Originally from Queens, Evans attended film school on the West Coast at Cal Arts and began doing documentaries. “Unveiling,” his thesis film, dealt with gay and lesbian strippers in the black and Latino community, “focusing on three characters, one of whom, a black woman, performs for predominantly female audiences and is a single mother and Jody Whatley’s sister, filled with all sorts of drama. His 1999 “Two Encounters” examined race in the gay community.
“I had a gay white and a gay black man wired with hidden cameras, going to predominantly white and black bars, and tried to capture what it’s like to be ‘the other’ in those kinds of environments,” he said. “A lot of stuff came through just through gestures and glances. In the black bar, a white guy came up and said, ‘So, you like chocolate?’ which leads to this whole argument about fetishization. Then my friend, Steven was the one black person in G Bar, and has someone coming up and asking if he’s black and then talking to him about his experiences with black men and finding out that they’re usually either hyper-effeminate or think they’re God’s gift to the world.”

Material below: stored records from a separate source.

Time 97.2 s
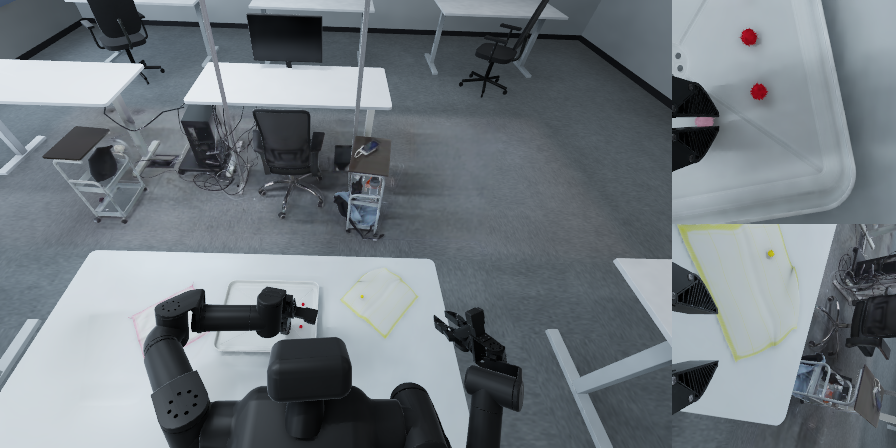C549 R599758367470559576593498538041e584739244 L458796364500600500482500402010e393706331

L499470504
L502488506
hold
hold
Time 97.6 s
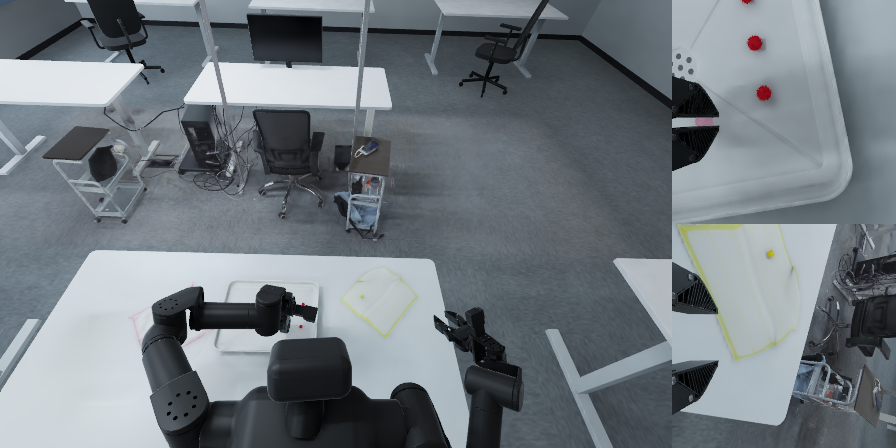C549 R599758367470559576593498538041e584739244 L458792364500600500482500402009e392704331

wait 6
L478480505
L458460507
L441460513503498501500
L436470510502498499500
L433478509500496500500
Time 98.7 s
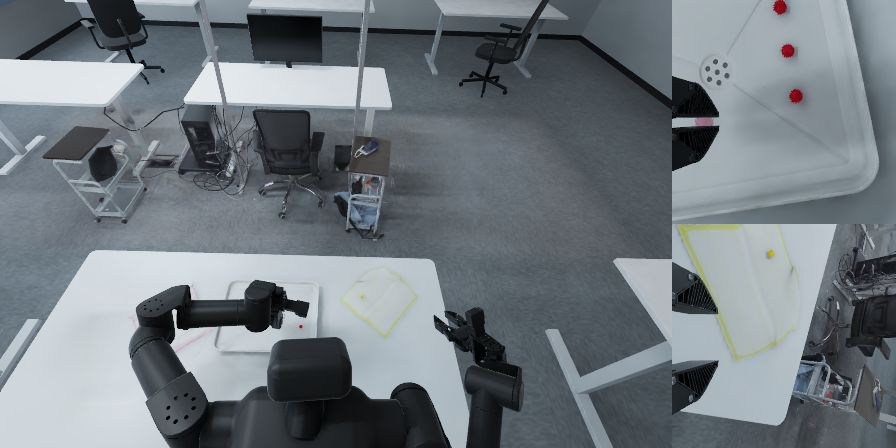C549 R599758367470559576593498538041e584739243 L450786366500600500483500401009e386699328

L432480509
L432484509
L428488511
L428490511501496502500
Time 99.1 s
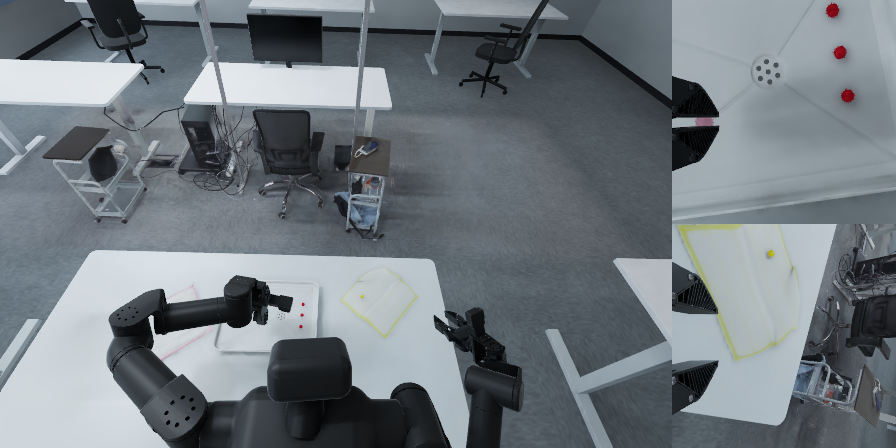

Evans is currently unattached and laughingly said, “I’m available. Tell your readers. Actually, this film has been so all-encompassing I haven’t had time for a relationship and don’t know where that would fit in. But I’m open and looking!” Making “Brother to Brother” took six years and was a hard sell for its very uniqueness. Two recent black efforts, “Ski Trip” and “Noah’s Arc,” represent the direct opposite side of the cinematic scale, with their plethora of sometimes amusing but decidedly stereotypical bitchy queens, macho trade and––in both cases––central protagonists who are questioning their identities in an indeterminate and ultimately bland manner.

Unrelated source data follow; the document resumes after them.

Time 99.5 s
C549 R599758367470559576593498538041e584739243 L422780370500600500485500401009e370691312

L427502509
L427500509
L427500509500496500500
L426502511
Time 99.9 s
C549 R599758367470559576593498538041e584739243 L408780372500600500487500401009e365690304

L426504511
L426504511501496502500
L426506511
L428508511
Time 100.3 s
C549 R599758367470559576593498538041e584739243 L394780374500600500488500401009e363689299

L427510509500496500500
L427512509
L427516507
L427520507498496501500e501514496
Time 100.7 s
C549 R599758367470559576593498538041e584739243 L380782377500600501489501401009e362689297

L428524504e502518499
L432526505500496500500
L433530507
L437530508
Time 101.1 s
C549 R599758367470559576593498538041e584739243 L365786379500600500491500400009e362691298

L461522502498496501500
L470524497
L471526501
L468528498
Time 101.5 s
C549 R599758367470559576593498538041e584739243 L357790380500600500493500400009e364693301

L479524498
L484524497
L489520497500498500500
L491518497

“I think that’s a very specific and different agenda,” Evans said. “A lot of filmmakers see these white gay fluffy romantic comedies and really want to make films like them, but they just want to have black people in them. That’s a very specific interest that is not mine, but I think there’s room and applaud them for that.”
Evans offered an overview of the vision he would like to achieve.
“I definitely want to do something totally different, dramatic and grappling with history,” he explained. “I really had to fight because a lot of people have very myopic ideas of what film can be. So if you have a parallel structure that is moving back and forth between past and present, that’s constantly questioned. Or a fictionalized encounter between James Baldwin and Eldridge Cleaver has people concerned that the audience is going to be confused. My whole thing is, let people think for a second, don’t spoon-feed them. I think that kind of thought pattern is why films are so predictable; you know in the first five minutes exactly where they’re going.”
Evans hopes to do something different: “I think most filmmakers make the kind of film they hunger to see: a black gay character that’s not a drag queen-comic relief-high snap diva but actually is complex and layered.”